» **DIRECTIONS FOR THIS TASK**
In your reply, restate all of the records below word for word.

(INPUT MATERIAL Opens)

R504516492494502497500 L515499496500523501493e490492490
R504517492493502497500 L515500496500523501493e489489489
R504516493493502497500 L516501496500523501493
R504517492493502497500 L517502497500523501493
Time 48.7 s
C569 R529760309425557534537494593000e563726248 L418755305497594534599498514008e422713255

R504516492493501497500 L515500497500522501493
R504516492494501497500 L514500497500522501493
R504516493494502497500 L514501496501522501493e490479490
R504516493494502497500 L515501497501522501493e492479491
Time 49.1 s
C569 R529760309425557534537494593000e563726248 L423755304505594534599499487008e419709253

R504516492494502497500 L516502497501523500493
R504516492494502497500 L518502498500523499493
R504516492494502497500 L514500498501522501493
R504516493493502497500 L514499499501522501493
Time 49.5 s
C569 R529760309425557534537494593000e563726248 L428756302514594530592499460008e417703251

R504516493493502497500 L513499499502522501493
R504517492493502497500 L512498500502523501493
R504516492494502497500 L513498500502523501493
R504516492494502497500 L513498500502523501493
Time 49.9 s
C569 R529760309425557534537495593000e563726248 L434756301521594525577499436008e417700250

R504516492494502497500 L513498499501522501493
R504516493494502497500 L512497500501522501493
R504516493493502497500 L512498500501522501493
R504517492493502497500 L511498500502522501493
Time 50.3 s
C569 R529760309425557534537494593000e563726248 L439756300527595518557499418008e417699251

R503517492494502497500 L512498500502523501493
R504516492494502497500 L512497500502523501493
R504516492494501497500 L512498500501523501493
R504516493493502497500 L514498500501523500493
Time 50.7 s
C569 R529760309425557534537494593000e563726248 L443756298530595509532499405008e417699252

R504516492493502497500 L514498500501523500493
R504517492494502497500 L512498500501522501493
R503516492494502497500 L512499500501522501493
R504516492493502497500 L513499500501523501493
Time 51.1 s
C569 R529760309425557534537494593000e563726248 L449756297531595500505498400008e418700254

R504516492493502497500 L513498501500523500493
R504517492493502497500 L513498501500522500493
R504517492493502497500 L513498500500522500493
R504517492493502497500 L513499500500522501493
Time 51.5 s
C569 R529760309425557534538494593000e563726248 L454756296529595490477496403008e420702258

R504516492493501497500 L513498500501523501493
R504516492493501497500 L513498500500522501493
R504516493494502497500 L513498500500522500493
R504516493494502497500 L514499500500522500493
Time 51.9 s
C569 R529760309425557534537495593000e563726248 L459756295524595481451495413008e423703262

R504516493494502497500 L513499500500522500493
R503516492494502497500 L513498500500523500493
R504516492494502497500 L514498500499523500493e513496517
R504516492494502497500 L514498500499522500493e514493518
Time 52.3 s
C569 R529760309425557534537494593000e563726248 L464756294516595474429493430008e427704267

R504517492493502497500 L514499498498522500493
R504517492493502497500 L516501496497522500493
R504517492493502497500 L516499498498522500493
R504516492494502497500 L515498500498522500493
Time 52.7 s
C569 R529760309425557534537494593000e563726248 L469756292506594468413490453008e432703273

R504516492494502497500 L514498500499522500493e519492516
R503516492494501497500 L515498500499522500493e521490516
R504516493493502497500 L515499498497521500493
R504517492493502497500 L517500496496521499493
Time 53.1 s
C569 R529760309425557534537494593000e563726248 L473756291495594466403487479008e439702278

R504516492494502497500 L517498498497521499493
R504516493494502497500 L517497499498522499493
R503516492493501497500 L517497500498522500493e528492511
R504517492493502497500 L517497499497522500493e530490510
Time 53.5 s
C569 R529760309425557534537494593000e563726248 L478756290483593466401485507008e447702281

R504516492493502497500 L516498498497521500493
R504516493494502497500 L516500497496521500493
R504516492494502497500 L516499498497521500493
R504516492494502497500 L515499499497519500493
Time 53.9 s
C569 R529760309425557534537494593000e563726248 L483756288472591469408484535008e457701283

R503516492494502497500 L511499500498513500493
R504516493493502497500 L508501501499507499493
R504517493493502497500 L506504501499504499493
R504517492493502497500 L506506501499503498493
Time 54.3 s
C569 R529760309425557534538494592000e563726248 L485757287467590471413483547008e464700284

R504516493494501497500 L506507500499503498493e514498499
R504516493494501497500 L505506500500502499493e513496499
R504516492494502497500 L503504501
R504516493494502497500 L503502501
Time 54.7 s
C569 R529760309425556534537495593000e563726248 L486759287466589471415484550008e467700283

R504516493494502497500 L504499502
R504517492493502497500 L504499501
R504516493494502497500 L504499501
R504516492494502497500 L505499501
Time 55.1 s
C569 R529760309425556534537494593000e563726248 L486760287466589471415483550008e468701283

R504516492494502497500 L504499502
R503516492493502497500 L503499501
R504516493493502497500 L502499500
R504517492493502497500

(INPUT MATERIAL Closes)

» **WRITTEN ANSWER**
R504516492494502497500 L515499496500523501493e490492490
R504517492493502497500 L515500496500523501493e489489489
R504516493493502497500 L516501496500523501493
R504517492493502497500 L517502497500523501493
Time 48.7 s
C569 R529760309425557534537494593000e563726248 L418755305497594534599498514008e422713255

R504516492493501497500 L515500497500522501493
R504516492494501497500 L514500497500522501493
R504516493494502497500 L514501496501522501493e490479490
R504516493494502497500 L515501497501522501493e492479491
Time 49.1 s
C569 R529760309425557534537494593000e563726248 L423755304505594534599499487008e419709253

R504516492494502497500 L516502497501523500493
R504516492494502497500 L518502498500523499493
R504516492494502497500 L514500498501522501493
R504516493493502497500 L514499499501522501493
Time 49.5 s
C569 R529760309425557534537494593000e563726248 L428756302514594530592499460008e417703251

R504516493493502497500 L513499499502522501493
R504517492493502497500 L512498500502523501493
R504516492494502497500 L513498500502523501493
R504516492494502497500 L513498500502523501493
Time 49.9 s
C569 R529760309425557534537495593000e563726248 L434756301521594525577499436008e417700250

R504516492494502497500 L513498499501522501493
R504516493494502497500 L512497500501522501493
R504516493493502497500 L512498500501522501493
R504517492493502497500 L511498500502522501493
Time 50.3 s
C569 R529760309425557534537494593000e563726248 L439756300527595518557499418008e417699251

R503517492494502497500 L512498500502523501493
R504516492494502497500 L512497500502523501493
R504516492494501497500 L512498500501523501493
R504516493493502497500 L514498500501523500493
Time 50.7 s
C569 R529760309425557534537494593000e563726248 L443756298530595509532499405008e417699252

R504516492493502497500 L514498500501523500493
R504517492494502497500 L512498500501522501493
R503516492494502497500 L512499500501522501493
R504516492493502497500 L513499500501523501493
Time 51.1 s
C569 R529760309425557534537494593000e563726248 L449756297531595500505498400008e418700254

R504516492493502497500 L513498501500523500493
R504517492493502497500 L513498501500522500493
R504517492493502497500 L513498500500522500493
R504517492493502497500 L513499500500522501493
Time 51.5 s
C569 R529760309425557534538494593000e563726248 L454756296529595490477496403008e420702258

R504516492493501497500 L513498500501523501493
R504516492493501497500 L513498500500522501493
R504516493494502497500 L513498500500522500493
R504516493494502497500 L514499500500522500493
Time 51.9 s
C569 R529760309425557534537495593000e563726248 L459756295524595481451495413008e423703262

R504516493494502497500 L513499500500522500493
R503516492494502497500 L513498500500523500493
R504516492494502497500 L514498500499523500493e513496517
R504516492494502497500 L514498500499522500493e514493518
Time 52.3 s
C569 R529760309425557534537494593000e563726248 L464756294516595474429493430008e427704267

R504517492493502497500 L514499498498522500493
R504517492493502497500 L516501496497522500493
R504517492493502497500 L516499498498522500493
R504516492494502497500 L515498500498522500493
Time 52.7 s
C569 R529760309425557534537494593000e563726248 L469756292506594468413490453008e432703273

R504516492494502497500 L514498500499522500493e519492516
R503516492494501497500 L515498500499522500493e521490516
R504516493493502497500 L515499498497521500493
R504517492493502497500 L517500496496521499493
Time 53.1 s
C569 R529760309425557534537494593000e563726248 L473756291495594466403487479008e439702278

R504516492494502497500 L517498498497521499493
R504516493494502497500 L517497499498522499493
R503516492493501497500 L517497500498522500493e528492511
R504517492493502497500 L517497499497522500493e530490510
Time 53.5 s
C569 R529760309425557534537494593000e563726248 L478756290483593466401485507008e447702281

R504516492493502497500 L516498498497521500493
R504516493494502497500 L516500497496521500493
R504516492494502497500 L516499498497521500493
R504516492494502497500 L515499499497519500493
Time 53.9 s
C569 R529760309425557534537494593000e563726248 L483756288472591469408484535008e457701283

R503516492494502497500 L511499500498513500493
R504516493493502497500 L508501501499507499493
R504517493493502497500 L506504501499504499493
R504517492493502497500 L506506501499503498493
Time 54.3 s
C569 R529760309425557534538494592000e563726248 L485757287467590471413483547008e464700284

R504516493494501497500 L506507500499503498493e514498499
R504516493494501497500 L505506500500502499493e513496499
R504516492494502497500 L503504501
R504516493494502497500 L503502501
Time 54.7 s
C569 R529760309425556534537495593000e563726248 L486759287466589471415484550008e467700283

R504516493494502497500 L504499502
R504517492493502497500 L504499501
R504516493494502497500 L504499501
R504516492494502497500 L505499501
Time 55.1 s
C569 R529760309425556534537494593000e563726248 L486760287466589471415483550008e468701283

R504516492494502497500 L504499502
R503516492493502497500 L503499501
R504516493493502497500 L502499500
R504517492493502497500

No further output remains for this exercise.